Natürlich sind nicht nur die Behörden gefragt, wenn es um das Abwenden von Umweltgefahren geht. Vor allem die Pharmaindustrie müsste sich früh um mögliche Umweltgefahren kümmern. "Auf lange Sicht wollen wir erreichen, dass die Pharmafirmen Arzneien entwickeln, die für das Leben im Wasser weniger schädlich sind", sagt Wennmalm.

"Abbaubarkeit" lautet die Zauberformel der Zukunft - in Schweden ebenso wie beim deutschen Forschungsprojekt start (Strategien zum Umgang mit Arzneimittelwirkstoffen im Trinkwasser), das seit 2006 aktiv ist und vom Bundesforschungsministerium gefördert wird. Klaus Kümmerer vom Institut für Umweltmedizin und Krankenhaushygiene der Universität Freiburg ist federführend beteiligt. Er verweist auf Glufosfamid, ein neuartiges Krebsmittel, das aus einem alten entwickelt worden ist und derzeit klinisch getestet wird. Dieses habe bereits das Potenzial einer "grünen Pharmazie". Das chemische Verändern eines ursprünglichen Wirkstoffs führe "zu einer besseren Aufnahme im Darm und einer besseren biologischen Abbaubarkeit".

Ein Ökosiegel für Arzneimittel? Für die Masse der Medikamente liegt das noch in weiter Ferne. Andreas Hartmann, Fachmann für Produktsicherheit beim Pharmakonzern Novartis, dämpft die Erwartungen: "Vom Ansatz ist das natürlich ein wertvolles Ziel. Aber es sind doch immer noch beachtliche Hürden zu überwinden, wenn man Patienten innovative Arzneimittel zugänglich machen und zugleich das Wohl globaler Ökosysteme gewährleisten will."

Doch die Zeit drängt. Schon heute könnte Abwasser zumindest besser gereinigt werden. Manchmal hilft Ozon, mitunter auch Aktivkohle, und, ganz modern: teure Nanofilter. Am besten konzentriert man sich zunächst auf Orte, an denen besonders viele Medikamente verabreicht werden - etwa auf Altenheime oder Krankenhäuser. So manche Tonne Wirkstoff ließe sich hier mit getrennten Kreisläufen für Toiletten- und Trinkwasser abfangen, sodass sie gar nicht erst in die Kläranlage gelangen würde.

 

Beispiele:

Tamiflu wäre im Wasser gerade so hoch konzentriert, dass sich die meisten Grippeviren nicht mehr in Vögeln vermehren würden, wenn diese davon trinken. Die meisten, nicht alle. Einige widerstandsfähigere Erreger könnten überleben und sich zu resistenten Keimen entwickeln, gegen die Tamiflu wirkungslos wäre. Für die nächste Grippewelle hätte das fatale Folgen: Eine der ganz wenigen wirksamen Waffen gegen die Grippe wäre plötzlich stumpf.

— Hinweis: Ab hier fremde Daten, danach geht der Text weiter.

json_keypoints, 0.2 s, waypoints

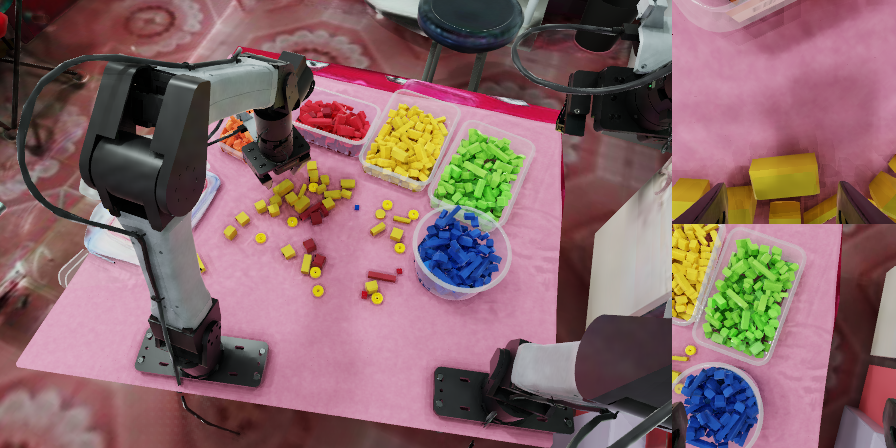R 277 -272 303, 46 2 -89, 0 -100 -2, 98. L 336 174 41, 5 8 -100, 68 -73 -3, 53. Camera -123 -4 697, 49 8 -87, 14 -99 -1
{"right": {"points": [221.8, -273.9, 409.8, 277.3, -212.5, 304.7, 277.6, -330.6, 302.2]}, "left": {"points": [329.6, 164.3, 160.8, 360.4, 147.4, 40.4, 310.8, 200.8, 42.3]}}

Wie viel vom Grippemittel ins Wasser gelangt, beschreibt Singers Team auch. 90 Prozent des eingenommenen Tamiflu scheiden Menschen einfach wieder aus. Im Abwasser überwindet das Medikament Kläranlagen fast vollständig und fließt in die Umwelt.

Die englischen Forscher weisen auf ein Problem hin, das Forscher und Pharmaindustrie bislang weitgehend ausblenden. Denn ob Schmerzmittel, Betablocker oder Cholesterinsenker, ob Antibiotika oder Antidepressiva - immer häufiger erscheinen die Medikamente in nennenswerten Konzentrationen in der Umwelt. Die Stoffe gelangen auf natürlichem Ausscheidungswege ins Abwasser, schwappen in Bäche, Flüsse und Seen und gefährden die Gesundheit von Fischen, Algen und anderen Lebewesen.

Auch erste Forschungsergebnisse zu Diclofenac, dem Wirkstoff des Schmerzmittels Voltaren, sind alarmierend. Julia Schwaiger vom Bayerischen Landesamt für Wasserwirtschaft entdeckte, dass er bei Regenbogenforellen Nierenschäden auslösen kann. Ihre Schweizer Kollegin Bettina Hitzfeld vom Bundesamt für Umwelt, Wald und Landschaft in Bern fand Bachforellen, deren Immunsystem geschwächt war - und das bei Diclofenac-Werten, wie sie schon heute in Oberflächengewässern gemessen werden.

All das ist noch harmlos im Vergleich zu dem, was der Wirkstoff in Asien anrichtete. Dort verendeten mehrere zehn Millionen Greifvögel. Auch in ihren Körpern wurden Rückstände von Diclofenac gefunden - wahrscheinlich stammt es aus Rinderkadavern, die die Vögel gefressen hatten. In Indien, Pakistan und Nepal war das Mittel jahrelang in großen Mengen an Tiere verfüttert worden. Jetzt sind drei Geierarten deswegen fast ausgerottet. "Es ist der erste erwiesene Fall, in dem ein pharmazeutisches Produkt eine ökologische Katastrophe solchen Ausmaßes verursacht hat", stellte Lindsay Oaks von der Washington State University 2004 anlässlich der Veröffentlichung der Untersuchungsergebnisse im Fachblatt Nature fest.